Италия лежит на кровати, опершись локтями на подушку, и глядит на пластиковые полосы занавески, которые я раздвинул, чтобы войти в кухню.
— Ты отдыхала, прости меня.
— Нет, я вовсе не спала.
Я приближаюсь и усаживаюсь возле нее, на кровати нет простыней. Италия одета, на ней синее глухое платье, по-видимому где-то позаимствованное, оно напоминает одно из платьев Эльзы. Туфли на ее ногах выделяются на голом матрасе. Теперь это туфли с большими вырезами, бордового цвета.
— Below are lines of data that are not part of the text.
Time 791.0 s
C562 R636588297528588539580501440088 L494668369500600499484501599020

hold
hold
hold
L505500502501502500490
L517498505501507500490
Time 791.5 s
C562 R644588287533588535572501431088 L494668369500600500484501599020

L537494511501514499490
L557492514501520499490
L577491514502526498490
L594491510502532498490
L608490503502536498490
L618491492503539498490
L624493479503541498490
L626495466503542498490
Шея у нее напряжена и расширена, голова совсем ушла в плечи, а плечи кажутся меньше из-за ее нескладной позы.
— Я сейчас поеду.
— Куда?
— На вокзал… Уезжаю я отсюда, я ведь тебе говорила.
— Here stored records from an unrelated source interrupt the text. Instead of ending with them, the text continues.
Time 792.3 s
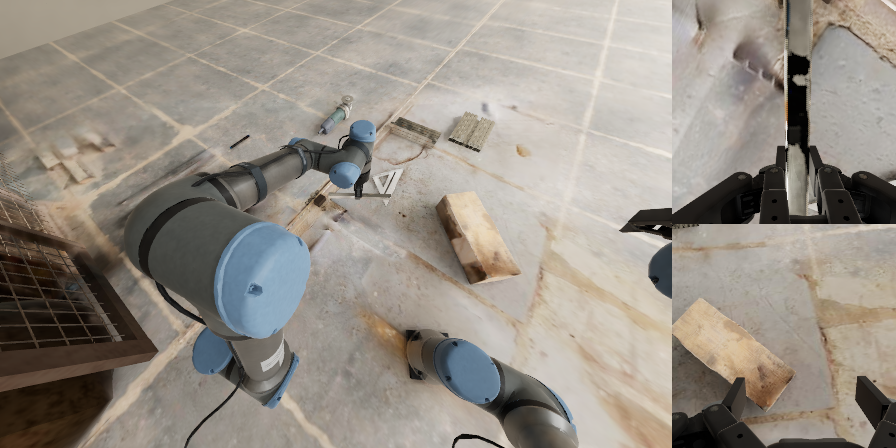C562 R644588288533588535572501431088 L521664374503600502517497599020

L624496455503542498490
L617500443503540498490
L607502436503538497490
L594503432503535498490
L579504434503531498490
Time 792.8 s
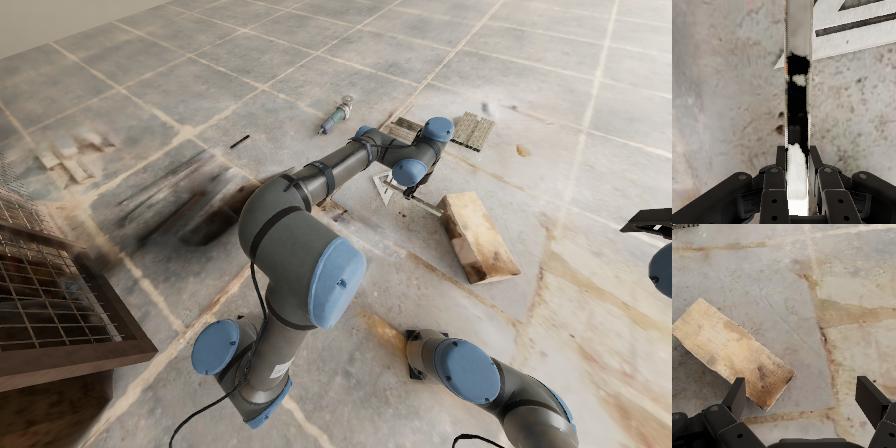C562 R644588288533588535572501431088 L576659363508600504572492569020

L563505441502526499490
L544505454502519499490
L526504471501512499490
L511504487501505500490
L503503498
У нее на шее летний шарфик в цветочек, один его конец спускается на грудь, другой лежит сзади на матрасе. Лицо исхудавшее, жизнь ему придает косметика. Вид у Италии совсем отсутствующий, она выглядит транзитной пассажиркой.
— Девочка уже родилась, — говорю я.
Она в ответ не говорит ничего, однако ее взгляд спускается чуть ниже, кажется, на мои ладони. Потом она смотрит куда-то мимо меня, рассматривает все, что было и уже не будет, все, что мы с нею растеряли. И вслед за мною Италия вздыхает — на свой лад, совсем тихонько, подшмыгивая носом.